What Gonzaga did not yet have—despite being a top 4 seed three other times in the past decade—was a trip to the Final Four, and so after it beat South Dakota State and Northwestern in Salt Lake, and then West Virginia and Xavier in San Jose, Calif., to book a trip to Phoenix, there was a sense that the program had finally reached a new tier. When Few returned to his home in Spokane, late on the Saturday night after the Zags won the West Regional, he found a pair of monkeys waiting for him, one ceramic and one stuffed, in reference to him being asked, in San Jose, about the “monkey” on his back for lacking a Final Four on his résumé. The Monday afterward, when the program’s basketball secretary, Sonja Steele, came to work at the McCarthey Athletic Center, she pulled the cork stopper on a small bottle of Patron Silver tequila. She'd received it in a Christmas gift swap nearly a decade ago, taped a small, handwritten label on it that said ‘Final Four’, and put it on her desk, vowing not to open it until that was a reality. Everyone who passed her post near the front of the office was invited to take a shot.

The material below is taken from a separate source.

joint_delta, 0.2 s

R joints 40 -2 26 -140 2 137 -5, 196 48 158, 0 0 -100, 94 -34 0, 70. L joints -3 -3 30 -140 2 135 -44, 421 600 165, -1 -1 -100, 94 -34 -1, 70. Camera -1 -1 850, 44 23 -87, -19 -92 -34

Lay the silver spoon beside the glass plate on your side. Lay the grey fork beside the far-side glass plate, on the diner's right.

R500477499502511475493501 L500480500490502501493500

Even Few—normally a beer guy—obliged, but by the time he gathered the team for its first practice of the week, he set a tone that although they had never been where they were going, they more than belonged. “This is going to be an awesome week,” he said to the Zags, as they gathered around him near midcourt at the Kennel. “I want you guys to experience it. But this thing, you guys know—it’s winnable.”

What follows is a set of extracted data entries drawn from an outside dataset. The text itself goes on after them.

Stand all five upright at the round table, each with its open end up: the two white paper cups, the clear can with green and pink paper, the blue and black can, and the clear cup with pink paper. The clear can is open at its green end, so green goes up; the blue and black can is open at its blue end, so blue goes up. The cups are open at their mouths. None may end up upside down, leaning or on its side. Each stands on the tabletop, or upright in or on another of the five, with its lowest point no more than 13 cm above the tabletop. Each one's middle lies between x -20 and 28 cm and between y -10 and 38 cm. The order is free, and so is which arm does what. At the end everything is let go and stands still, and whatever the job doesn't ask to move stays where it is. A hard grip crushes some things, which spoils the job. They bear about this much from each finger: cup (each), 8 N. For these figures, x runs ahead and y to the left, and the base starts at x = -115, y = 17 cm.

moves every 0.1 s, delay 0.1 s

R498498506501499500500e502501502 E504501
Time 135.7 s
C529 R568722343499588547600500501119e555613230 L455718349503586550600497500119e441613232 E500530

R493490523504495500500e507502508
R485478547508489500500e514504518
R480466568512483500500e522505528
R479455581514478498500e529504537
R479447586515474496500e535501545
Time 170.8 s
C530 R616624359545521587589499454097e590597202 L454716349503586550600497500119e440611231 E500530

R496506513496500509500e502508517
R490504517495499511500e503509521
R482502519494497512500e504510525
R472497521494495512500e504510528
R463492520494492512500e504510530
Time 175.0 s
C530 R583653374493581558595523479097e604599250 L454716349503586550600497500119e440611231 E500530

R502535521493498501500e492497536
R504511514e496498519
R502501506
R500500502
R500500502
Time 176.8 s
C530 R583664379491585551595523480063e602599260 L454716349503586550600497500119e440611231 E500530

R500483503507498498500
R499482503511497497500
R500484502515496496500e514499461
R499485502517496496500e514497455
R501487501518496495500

It really was winnable. The Zags showed off their interior might and superior defense against South Carolina in Saturday's semifinal, with Collins looking like the best player on the floor. And by the time the title game arrived, there was next-to-no gap between Gonzaga, which came to Glendale with zero national titles, and North Carolina, which arrived with five. There was no gap after one half, when the Zags led 35–32, and Perkins—the guard who'd nearly lost his confidence after the BYU loss—had already scored 13 points. There was no gap in the waning minutes, as Williams-Goss had his way in isolation and gave them a two-point lead. Staying alive for that long into a game that could swing on one miss, one call, or one turned ankle was a kind of validation, according to Lloyd. "Maybe some people thought we were crazy," he says, "but Coach Few and I have always believed that we could win a national championship."
There was only a gap in the final minute and forty seconds, as North Carolina pulled away, and afterward, there were only tears, with Williams-Goss being the most inconsolable. "You feel like, if you were at your best tonight, you win that game," he said in a TV interview, "and I wasn't at my best tonight."

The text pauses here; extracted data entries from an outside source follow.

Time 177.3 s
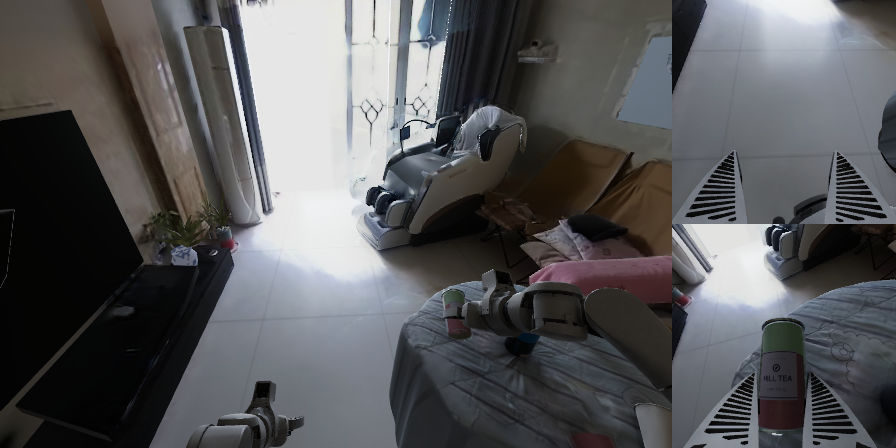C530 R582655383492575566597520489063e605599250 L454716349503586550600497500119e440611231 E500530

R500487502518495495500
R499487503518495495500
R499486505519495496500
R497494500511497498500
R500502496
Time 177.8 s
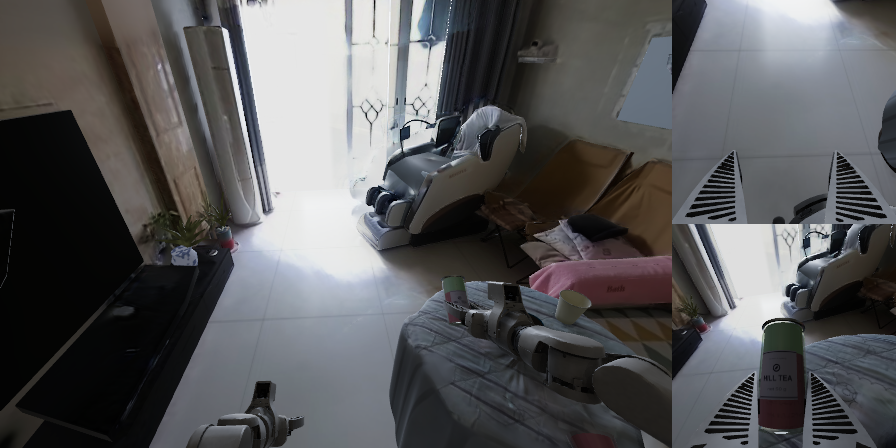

At the outset of this NCAA tournament, when he sensed that his team was not savoring the experience to the fullest, Few had taken out his iPhone, turned on the Flashlight app—"one of about three apps on my phone I'm capable of employing"—and asked them, "Why don't you guys let your light shine?" Few is the son of a Presbyterian preacher, so this was corn-ball stuff straight out of Sunday school, but it had worked for the greater part of three weeks. Gonzaga's light didn't get extinguished until the last 100 seconds in Glendale, and not before the Zags forever altered the national perception of their program. No one from the NCAA had booked Gonzaga an early charter home from the tournament in 2017. The Zags, with a 1 p.m. flight to Spokane on Tuesday, would be the last team leaving town.